Я держусь за стенку и поджимаю ноги. Жду, когда Клайв подаст команду. Забрасываю руки за голову, отталкиваюсь от стенки и молочу по воде ногами, представляя, что они рыбий хвост.
«Не выныривай. Оставайся под водой».
Опять этот голос.
Не скажу, что плавание на спине – мой любимый стиль. Не сильна я в нем. Но сейчас у меня появляется уверенность, что и здесь я добьюсь успеха. Я способна на большее.
Я смогу победить.
– Кто-нибудь расскажет мне, что там случилось?
Мы сидим в гостиной. Маме пришлось забирать отца из отделения полиции, куда его отвезли из-за «инцидента с водяными пистолетами». Он позвонил ей на работу, и мама примчалась домой, взяла машину и поехала за ним.

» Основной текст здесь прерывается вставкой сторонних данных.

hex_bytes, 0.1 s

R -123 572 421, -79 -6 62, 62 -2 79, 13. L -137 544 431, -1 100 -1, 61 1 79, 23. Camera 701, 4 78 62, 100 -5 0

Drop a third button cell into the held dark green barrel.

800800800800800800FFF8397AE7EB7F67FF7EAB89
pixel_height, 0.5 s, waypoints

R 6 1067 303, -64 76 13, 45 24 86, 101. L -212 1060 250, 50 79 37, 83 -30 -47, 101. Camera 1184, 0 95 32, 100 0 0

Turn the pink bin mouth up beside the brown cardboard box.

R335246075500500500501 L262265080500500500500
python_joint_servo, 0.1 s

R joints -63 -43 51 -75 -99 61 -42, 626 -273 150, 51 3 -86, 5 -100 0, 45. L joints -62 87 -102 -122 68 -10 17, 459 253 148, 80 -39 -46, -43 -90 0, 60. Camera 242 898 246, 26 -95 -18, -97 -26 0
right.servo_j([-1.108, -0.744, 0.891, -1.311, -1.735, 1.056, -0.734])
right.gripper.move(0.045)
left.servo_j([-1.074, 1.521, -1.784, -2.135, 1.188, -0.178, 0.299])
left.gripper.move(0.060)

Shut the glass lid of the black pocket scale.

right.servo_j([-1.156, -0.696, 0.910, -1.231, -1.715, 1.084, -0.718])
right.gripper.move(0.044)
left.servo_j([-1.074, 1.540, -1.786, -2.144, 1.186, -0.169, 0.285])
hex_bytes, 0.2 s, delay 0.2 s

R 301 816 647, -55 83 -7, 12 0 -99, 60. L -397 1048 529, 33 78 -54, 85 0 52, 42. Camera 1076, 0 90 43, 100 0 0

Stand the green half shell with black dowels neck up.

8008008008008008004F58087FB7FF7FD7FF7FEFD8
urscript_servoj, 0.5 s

– Смелее! Рассказывайте, как у вас съехала крыша и вы устроили разборку с сопляком. Может, вы еще где-то отличились, о чем из скромности молчите? Скажем, банк ограбили. Или магазин. А?
Гнев, который маме удавалось сдерживать, достиг точки кипения и выплеснулся наружу. Перепуганная Мисти выползает из комнаты, поджав роскошный хвост. Мы с отцом смотрим в пол, на руки, в окно. Только не друг на друга и не на маму. Я чувствую себя виноватой, но тоже начинаю сердиться. Почему мама все подает так, будто мы с отцом вдвоем трясли несчастного мальчишку?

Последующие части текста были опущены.